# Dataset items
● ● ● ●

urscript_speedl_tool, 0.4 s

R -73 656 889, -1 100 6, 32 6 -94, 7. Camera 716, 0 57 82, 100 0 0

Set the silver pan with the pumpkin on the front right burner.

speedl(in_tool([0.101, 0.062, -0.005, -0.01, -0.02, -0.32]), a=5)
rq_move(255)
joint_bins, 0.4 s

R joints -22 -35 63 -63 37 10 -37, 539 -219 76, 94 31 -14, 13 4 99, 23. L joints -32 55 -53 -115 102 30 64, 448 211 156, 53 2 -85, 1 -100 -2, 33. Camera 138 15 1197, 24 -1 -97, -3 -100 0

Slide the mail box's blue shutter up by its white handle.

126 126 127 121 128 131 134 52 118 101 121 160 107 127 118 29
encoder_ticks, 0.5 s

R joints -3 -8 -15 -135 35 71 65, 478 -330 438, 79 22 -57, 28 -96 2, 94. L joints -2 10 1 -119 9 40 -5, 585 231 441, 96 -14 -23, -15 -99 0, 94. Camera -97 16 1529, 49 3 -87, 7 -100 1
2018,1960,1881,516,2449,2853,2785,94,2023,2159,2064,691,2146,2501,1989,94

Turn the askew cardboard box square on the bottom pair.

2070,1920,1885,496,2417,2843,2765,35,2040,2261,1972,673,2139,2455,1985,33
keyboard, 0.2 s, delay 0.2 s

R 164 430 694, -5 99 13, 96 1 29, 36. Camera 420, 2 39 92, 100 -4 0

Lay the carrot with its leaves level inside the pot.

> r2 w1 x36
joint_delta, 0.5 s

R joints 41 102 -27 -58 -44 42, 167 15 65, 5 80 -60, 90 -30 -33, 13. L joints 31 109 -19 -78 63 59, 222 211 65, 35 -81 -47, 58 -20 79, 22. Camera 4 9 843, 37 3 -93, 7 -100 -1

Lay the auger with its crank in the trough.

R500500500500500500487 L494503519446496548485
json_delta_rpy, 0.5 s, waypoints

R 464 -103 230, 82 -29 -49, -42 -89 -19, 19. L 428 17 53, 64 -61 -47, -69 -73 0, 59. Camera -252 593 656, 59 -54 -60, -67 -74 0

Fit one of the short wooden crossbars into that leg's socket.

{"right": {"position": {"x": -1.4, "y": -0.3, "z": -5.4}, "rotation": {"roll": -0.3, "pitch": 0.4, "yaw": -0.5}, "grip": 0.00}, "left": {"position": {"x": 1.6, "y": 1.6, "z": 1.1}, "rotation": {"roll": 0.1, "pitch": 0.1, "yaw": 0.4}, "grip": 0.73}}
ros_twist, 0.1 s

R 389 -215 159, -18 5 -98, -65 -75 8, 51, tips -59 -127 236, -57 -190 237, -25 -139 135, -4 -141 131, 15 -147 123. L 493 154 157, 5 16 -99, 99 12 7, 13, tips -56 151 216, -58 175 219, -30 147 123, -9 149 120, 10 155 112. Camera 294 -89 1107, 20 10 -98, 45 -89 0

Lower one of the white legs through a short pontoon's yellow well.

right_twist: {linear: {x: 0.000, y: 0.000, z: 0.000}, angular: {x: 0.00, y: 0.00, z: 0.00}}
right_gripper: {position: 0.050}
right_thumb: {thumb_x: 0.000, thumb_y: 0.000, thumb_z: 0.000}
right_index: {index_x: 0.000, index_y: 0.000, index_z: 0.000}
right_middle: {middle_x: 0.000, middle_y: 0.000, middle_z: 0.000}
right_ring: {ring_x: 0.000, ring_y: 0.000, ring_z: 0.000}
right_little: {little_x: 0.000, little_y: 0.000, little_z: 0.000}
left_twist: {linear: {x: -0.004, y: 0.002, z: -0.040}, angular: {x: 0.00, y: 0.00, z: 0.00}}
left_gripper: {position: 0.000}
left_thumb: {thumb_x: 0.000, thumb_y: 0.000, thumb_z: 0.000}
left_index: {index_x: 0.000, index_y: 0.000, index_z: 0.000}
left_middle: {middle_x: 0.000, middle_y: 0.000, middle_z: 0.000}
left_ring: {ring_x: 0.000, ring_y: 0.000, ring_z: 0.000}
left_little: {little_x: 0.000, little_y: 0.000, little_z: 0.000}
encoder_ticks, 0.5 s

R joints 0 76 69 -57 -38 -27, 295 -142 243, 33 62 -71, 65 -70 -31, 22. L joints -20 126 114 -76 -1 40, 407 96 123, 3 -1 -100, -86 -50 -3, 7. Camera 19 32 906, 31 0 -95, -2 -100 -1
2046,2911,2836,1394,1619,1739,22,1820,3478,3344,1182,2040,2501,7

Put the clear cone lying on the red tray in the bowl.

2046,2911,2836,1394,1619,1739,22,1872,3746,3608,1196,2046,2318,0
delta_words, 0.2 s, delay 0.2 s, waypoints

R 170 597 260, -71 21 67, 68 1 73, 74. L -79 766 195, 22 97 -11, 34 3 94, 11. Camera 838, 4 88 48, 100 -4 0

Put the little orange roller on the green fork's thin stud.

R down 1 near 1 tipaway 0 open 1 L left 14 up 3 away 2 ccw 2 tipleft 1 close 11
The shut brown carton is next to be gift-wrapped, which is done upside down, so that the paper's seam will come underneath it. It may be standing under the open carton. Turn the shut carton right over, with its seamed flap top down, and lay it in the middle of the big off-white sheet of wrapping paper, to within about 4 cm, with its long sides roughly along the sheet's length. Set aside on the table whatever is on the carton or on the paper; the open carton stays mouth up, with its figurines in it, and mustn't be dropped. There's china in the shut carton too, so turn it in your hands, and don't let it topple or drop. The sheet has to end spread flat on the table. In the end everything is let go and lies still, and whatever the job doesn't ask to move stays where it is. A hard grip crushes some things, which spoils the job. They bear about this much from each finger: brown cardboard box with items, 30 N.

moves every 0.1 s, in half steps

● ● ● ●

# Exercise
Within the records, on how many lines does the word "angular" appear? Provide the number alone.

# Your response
2